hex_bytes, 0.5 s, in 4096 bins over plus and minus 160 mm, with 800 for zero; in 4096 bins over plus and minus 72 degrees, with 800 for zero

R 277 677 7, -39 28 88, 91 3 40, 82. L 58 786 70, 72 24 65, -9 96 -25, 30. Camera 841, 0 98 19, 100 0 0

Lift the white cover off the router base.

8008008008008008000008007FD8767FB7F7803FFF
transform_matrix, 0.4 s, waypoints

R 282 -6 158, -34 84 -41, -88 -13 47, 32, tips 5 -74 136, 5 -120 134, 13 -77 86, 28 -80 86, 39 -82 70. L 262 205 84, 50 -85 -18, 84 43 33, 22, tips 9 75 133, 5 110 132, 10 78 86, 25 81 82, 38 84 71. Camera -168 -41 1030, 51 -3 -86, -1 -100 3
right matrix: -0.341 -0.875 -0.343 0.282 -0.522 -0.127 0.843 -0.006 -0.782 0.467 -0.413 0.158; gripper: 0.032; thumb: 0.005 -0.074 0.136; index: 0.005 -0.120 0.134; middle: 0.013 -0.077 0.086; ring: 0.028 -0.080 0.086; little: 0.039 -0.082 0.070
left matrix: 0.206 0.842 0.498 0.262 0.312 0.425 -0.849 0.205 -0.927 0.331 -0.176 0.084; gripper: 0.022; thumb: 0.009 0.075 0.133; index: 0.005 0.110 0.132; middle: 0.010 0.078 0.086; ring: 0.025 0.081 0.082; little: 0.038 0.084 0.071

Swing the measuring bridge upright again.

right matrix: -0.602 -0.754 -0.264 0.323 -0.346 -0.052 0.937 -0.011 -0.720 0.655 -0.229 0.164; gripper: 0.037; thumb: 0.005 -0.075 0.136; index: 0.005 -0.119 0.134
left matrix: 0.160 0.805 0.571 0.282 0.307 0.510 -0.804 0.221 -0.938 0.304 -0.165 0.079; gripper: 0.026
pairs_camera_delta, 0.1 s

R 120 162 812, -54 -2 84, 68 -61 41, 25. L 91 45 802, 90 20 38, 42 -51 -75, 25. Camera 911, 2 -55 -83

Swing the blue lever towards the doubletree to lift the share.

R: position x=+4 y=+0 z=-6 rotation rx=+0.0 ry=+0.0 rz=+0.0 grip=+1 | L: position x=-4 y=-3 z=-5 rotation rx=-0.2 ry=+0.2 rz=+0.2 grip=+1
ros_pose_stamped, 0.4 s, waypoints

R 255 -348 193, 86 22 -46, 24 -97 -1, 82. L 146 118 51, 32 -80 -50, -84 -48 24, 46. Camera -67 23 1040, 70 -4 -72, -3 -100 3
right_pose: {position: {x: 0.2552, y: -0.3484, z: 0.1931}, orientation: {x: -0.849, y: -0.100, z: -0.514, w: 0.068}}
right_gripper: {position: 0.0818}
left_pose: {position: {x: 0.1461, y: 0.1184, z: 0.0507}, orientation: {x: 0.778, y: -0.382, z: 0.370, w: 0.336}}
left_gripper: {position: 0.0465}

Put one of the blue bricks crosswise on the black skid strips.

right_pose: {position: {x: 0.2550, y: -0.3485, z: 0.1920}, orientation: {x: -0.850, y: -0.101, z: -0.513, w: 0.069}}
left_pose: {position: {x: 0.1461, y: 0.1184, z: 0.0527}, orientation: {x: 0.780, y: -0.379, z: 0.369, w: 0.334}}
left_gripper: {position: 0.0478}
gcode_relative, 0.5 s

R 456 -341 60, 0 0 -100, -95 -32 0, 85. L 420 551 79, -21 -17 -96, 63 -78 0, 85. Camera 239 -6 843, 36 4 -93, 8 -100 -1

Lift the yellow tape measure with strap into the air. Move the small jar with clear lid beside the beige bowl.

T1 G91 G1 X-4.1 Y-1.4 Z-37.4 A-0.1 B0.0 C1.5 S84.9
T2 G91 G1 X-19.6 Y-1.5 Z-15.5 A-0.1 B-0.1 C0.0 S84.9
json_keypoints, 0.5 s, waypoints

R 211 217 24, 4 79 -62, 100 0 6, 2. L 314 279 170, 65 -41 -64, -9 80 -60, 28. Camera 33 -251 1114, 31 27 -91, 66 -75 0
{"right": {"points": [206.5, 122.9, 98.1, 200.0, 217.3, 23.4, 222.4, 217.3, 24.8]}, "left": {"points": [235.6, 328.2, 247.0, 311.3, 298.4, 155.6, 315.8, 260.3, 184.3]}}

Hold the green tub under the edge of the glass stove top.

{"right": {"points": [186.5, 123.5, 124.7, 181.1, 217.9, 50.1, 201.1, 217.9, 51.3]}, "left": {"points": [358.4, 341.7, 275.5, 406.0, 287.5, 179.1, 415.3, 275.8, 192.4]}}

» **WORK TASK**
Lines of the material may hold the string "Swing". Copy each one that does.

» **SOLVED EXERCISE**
Swing the measuring bridge upright again.
Swing the blue lever towards the doubletree to lift the share.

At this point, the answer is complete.